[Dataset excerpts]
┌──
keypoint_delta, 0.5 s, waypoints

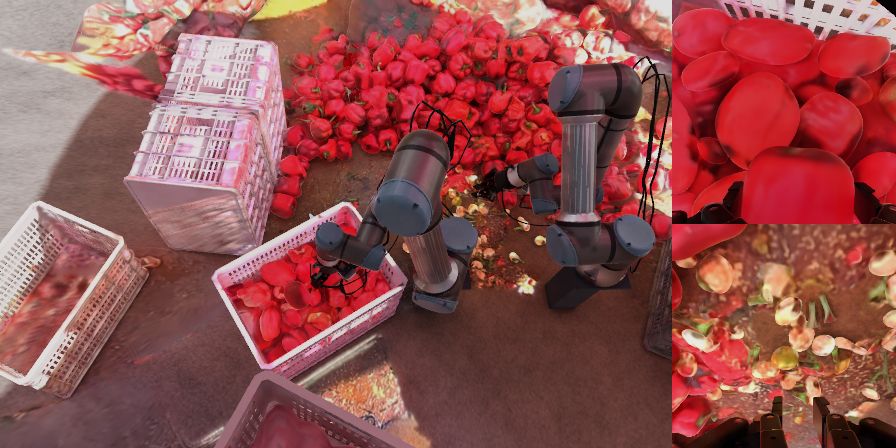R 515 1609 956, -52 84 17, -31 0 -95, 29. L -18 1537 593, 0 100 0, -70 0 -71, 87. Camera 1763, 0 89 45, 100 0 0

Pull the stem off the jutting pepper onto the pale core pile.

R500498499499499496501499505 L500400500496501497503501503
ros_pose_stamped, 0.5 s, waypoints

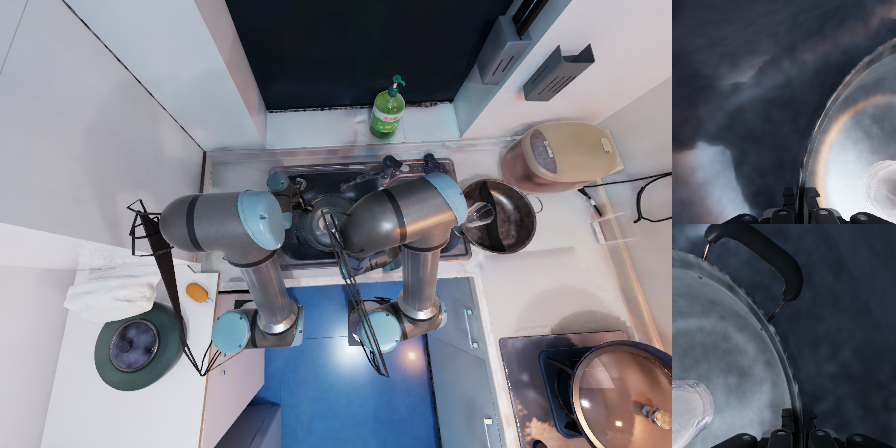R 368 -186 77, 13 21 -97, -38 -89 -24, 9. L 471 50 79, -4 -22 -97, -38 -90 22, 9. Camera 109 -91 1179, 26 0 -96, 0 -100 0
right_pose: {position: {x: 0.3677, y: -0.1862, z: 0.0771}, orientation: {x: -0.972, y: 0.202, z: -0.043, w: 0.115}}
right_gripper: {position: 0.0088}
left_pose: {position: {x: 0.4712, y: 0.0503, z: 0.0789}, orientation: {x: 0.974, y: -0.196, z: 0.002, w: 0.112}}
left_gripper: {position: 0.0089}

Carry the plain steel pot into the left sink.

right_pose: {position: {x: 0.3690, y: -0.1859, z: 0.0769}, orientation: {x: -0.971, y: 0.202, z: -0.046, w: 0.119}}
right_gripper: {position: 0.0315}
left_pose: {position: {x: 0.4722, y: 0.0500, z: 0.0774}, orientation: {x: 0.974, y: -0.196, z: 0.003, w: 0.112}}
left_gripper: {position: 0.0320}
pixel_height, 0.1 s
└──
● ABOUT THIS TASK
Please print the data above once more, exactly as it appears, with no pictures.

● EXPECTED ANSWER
keypoint_delta, 0.5 s, waypoints

R 515 1609 956, -52 84 17, -31 0 -95, 29. L -18 1537 593, 0 100 0, -70 0 -71, 87. Camera 1763, 0 89 45, 100 0 0

Pull the stem off the jutting pepper onto the pale core pile.

R500498499499499496501499505 L500400500496501497503501503
ros_pose_stamped, 0.5 s, waypoints

R 368 -186 77, 13 21 -97, -38 -89 -24, 9. L 471 50 79, -4 -22 -97, -38 -90 22, 9. Camera 109 -91 1179, 26 0 -96, 0 -100 0
right_pose: {position: {x: 0.3677, y: -0.1862, z: 0.0771}, orientation: {x: -0.972, y: 0.202, z: -0.043, w: 0.115}}
right_gripper: {position: 0.0088}
left_pose: {position: {x: 0.4712, y: 0.0503, z: 0.0789}, orientation: {x: 0.974, y: -0.196, z: 0.002, w: 0.112}}
left_gripper: {position: 0.0089}

Carry the plain steel pot into the left sink.

right_pose: {position: {x: 0.3690, y: -0.1859, z: 0.0769}, orientation: {x: -0.971, y: 0.202, z: -0.046, w: 0.119}}
right_gripper: {position: 0.0315}
left_pose: {position: {x: 0.4722, y: 0.0500, z: 0.0774}, orientation: {x: 0.974, y: -0.196, z: 0.003, w: 0.112}}
left_gripper: {position: 0.0320}
pixel_height, 0.1 s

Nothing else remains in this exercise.